Characterization of basically disconnected spaces We say that a topological space $X$ is basically disconnected if any cozero set of $X$ has open closure. I've proven that this is equivalent to the property that any disjoint cozero set $U$ and open set $V$ have disjoint closures.
Similarly, an extremally disconnected space is equivalent to any two disjoint open sets having disjoint closures.
Is the property of being basically disconnected space equivalent to any two disjoint cozero sets having disjoint closures? The proofs of above facts don't seem to work: we'd have to have that for a cozero set $U$, the set $\overline{U}$ is a zero set.
 A: First of all, it should be noted that it does not make much sense to consider cozero sets in non-completely regular spaces. Therefore let us assume that all spaces are completely regular, T1.
Recall the following standard definitions for a completely regular, T1 topological space $X$:

*

*$X$ is basically disconnected, as defined above

*$X$ is F-space, if disjoint cozero sets are completely separated

*$X$ is F$^\prime$-space, if disjoint cozero sets have disjoint closures
(i.e., the condition the OP is asking for)

It is easy to see that 
$X$ basically disconneted $\Rightarrow$
$X$ (strongly) zero-dimensional and F-space $\Rightarrow$
$X$ F-space  $\Rightarrow$
$X$ F$^\prime$-space. 
It is well-known that none of these implications is reversible.
See, for instance, here and the references given in this paper.
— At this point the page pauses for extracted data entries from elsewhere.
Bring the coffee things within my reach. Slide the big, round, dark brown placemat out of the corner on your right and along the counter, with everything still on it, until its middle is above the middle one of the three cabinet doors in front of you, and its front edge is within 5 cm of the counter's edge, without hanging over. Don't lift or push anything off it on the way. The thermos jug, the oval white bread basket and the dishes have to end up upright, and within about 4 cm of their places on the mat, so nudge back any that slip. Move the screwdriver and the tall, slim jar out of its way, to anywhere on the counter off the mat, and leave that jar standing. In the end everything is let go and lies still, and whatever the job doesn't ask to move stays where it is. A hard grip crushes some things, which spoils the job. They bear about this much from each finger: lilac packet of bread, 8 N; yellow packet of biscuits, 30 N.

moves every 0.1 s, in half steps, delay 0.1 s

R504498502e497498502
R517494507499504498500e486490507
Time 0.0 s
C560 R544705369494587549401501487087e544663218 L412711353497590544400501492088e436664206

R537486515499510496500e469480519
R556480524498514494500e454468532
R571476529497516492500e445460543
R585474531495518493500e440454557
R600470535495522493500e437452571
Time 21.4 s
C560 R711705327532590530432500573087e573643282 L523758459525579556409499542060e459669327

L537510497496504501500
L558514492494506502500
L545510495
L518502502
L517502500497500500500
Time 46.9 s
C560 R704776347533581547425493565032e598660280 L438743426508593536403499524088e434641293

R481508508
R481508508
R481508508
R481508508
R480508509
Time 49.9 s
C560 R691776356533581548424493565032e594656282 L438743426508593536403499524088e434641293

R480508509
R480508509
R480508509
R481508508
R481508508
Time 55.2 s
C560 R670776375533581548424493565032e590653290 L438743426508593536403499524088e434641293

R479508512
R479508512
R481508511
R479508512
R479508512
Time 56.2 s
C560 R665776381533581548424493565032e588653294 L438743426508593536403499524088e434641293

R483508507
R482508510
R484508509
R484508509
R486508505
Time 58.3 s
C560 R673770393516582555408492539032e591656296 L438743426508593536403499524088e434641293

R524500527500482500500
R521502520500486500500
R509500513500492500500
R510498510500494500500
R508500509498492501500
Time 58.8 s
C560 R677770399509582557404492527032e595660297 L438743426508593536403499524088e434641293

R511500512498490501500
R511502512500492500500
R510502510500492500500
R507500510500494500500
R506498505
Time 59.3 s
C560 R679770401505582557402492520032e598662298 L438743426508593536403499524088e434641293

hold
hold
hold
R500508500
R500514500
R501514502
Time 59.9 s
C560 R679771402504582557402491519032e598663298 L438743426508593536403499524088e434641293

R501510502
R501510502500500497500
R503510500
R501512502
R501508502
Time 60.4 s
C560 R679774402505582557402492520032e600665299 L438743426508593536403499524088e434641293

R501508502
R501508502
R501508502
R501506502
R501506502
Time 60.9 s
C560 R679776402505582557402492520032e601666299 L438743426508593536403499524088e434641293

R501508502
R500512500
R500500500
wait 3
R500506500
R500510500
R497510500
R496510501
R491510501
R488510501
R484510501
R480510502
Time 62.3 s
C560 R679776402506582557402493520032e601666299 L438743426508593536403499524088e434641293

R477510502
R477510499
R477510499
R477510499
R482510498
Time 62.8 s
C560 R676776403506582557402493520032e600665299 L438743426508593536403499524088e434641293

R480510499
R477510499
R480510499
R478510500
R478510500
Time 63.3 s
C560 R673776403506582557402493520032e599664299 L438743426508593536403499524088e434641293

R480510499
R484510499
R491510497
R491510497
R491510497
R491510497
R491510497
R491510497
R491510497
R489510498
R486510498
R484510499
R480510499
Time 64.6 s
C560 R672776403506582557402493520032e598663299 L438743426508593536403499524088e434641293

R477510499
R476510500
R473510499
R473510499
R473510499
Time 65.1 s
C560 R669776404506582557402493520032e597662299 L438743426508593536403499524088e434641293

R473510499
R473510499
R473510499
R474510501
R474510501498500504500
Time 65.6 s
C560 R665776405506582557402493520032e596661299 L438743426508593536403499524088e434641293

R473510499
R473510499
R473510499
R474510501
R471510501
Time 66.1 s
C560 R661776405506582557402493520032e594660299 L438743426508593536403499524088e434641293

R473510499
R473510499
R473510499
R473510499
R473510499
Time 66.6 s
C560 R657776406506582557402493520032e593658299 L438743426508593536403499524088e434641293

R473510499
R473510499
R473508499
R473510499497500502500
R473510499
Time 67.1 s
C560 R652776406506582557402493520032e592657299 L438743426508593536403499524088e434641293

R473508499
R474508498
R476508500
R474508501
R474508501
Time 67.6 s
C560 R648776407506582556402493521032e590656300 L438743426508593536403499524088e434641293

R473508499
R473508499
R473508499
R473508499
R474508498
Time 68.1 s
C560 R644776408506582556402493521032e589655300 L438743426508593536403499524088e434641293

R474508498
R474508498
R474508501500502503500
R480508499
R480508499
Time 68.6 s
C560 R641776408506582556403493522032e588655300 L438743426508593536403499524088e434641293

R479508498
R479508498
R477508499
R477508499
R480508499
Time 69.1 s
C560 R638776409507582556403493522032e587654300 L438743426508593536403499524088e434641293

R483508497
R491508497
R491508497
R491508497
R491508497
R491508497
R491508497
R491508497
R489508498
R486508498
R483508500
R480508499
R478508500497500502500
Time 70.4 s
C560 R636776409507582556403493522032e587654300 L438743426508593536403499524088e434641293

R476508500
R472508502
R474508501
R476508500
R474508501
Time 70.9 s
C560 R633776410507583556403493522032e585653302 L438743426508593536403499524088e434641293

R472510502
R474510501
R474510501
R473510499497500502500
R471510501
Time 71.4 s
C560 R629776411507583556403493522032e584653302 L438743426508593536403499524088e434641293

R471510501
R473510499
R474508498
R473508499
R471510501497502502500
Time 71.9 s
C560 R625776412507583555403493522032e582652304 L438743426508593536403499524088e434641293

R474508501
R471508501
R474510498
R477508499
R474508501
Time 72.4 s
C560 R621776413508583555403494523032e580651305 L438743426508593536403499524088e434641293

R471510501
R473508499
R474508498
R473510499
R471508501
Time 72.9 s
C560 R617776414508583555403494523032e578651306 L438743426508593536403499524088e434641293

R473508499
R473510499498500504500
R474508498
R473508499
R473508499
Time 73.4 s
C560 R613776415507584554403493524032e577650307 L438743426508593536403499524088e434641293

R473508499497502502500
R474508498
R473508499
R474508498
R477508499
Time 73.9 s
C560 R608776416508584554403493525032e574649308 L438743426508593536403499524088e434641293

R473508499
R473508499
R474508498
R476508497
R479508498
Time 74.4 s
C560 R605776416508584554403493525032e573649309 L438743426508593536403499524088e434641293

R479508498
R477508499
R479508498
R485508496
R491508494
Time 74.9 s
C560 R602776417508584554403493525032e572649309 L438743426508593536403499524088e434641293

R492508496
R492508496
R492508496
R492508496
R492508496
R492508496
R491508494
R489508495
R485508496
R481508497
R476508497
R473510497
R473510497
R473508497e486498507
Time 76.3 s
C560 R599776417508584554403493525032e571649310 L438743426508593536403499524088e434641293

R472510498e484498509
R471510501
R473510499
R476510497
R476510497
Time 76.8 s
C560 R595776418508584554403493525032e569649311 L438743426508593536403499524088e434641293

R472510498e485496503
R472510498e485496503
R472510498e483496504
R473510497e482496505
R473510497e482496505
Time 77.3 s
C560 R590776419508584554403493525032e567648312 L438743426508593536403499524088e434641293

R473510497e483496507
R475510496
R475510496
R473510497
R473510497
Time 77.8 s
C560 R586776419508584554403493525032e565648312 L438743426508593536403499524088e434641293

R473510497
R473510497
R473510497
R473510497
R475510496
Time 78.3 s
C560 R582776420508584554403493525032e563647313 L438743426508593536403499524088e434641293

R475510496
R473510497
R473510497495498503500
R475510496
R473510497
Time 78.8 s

It also contains an example of locally compact F$^\prime$-space, which is not F-space.
A perhaps more striking counterexample to the OP's question is the Stone-Cech compactification
$\beta \mathbb R^+ \setminus\mathbb R^+$ of the non-negative reals $\mathbb R^+$, which is a connected F-space, hence not basically disonnected.
(See Gillman, Jerison, Rings of continuous functions, 14.27.)